Opportunities for smaller scale crops
With the advent of molecular mutagenesis and the introduction of more and more molecular markers breeders can predict ever more accurately and quickly what the result of crossbreeding will be. Van Haaren believes these new techniques will help expand our knowledge of key traits such as abiotic and biotic stress and will heighten the economic return of a variety. Bonnema of Wageningen UR Plant Breeding says the new techniques have increased the profit potential of many food crops.
Bonnema: “Just think of phytophthora-resistant potatoes, virus-resistant tomatoes, xanthomonas-resistant cabbage or pest-resistant crops and biobased crops with added value (such as antioxidant tocopherols in rapeseed or certain fatty acids in crambe).” Genetwister’s Jungerius also believes there is plenty of room for improvement in crops. She says the genetic tools are getting cheaper and are therefore becoming more readily available for use on smaller scale crops. This is also why Marcus Weidler at Bayer sees great opportunities for wheat. Weidler, who also spoke at the ‘Genomics in Business’ conference, says wheat is about to undergo a technological revolution because the relatively poorly funded wheat research can now benefit from the groundwork done on corn. Van Haaren of KeyGene agrees with Weidler. He says the introduction of hybrids in corn has led to a spectacular increase in yields. “This has not been the case for wheat, and Weidler’s right: if we seriously invest in crops like wheat, we can expect to see improved yields that far outstrip normal growth through traditional breeding,” says Van Haaren. Keygene recently entered into a research partnership with Bayer CropScience aimed specifically at improving wheat.
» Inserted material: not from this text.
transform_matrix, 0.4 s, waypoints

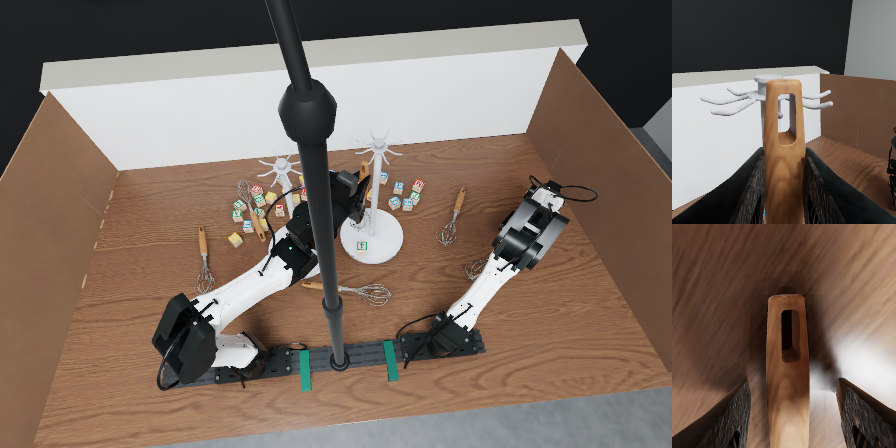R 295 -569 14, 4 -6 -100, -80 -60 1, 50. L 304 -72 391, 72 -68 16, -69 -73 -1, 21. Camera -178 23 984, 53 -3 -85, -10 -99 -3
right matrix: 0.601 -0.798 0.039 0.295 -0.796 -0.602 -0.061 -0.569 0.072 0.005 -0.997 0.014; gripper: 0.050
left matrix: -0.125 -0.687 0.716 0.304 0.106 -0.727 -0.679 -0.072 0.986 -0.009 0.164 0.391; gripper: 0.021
Jungerius, at Genetwister, says there are great expectations in the field of sequencing. “Right now, generating sequencing data is fairly simple and we’re able to obtain much larger amounts than we were ten years ago. But it’s still a bit like finding a needle in the haystack. Identifying the relevant genetic basis for profitable traits remains a big challenge,” Jungerius says. She stresses that new techniques such as the use of molecular markers will always remain supplementary to plant breeding. “It’s not as if plant breeding will soon only take place on computers. You still have to go out into the field or the greenhouse to see and select the plants, which are the end products of genetics and their environment.”
Phenotyping gains importance
We are steadily gaining more insight into the genetic makeup of plants. It has become relatively cheap to generate unlimited numbers of genetic markers. Therefore, it is all the more important to accurately determine which traits the industry is interested in. Hence the growth of phenotyping (measuring traits and physical characteristics). Only if a phenotype is reliably established in a population is it possible to use marker technology to identify the genetic location and the genes behind this phenotype. KeyGene and the German company LemnaTec have jointly invested in a state-of-the-art phenotyping facility in Wageningen called PhenoFab. There, hundreds of plants a day can be phenotyped automatically. The precision with which this is done enables researchers to discover the relationships that breeders have difficulty detecting in the field.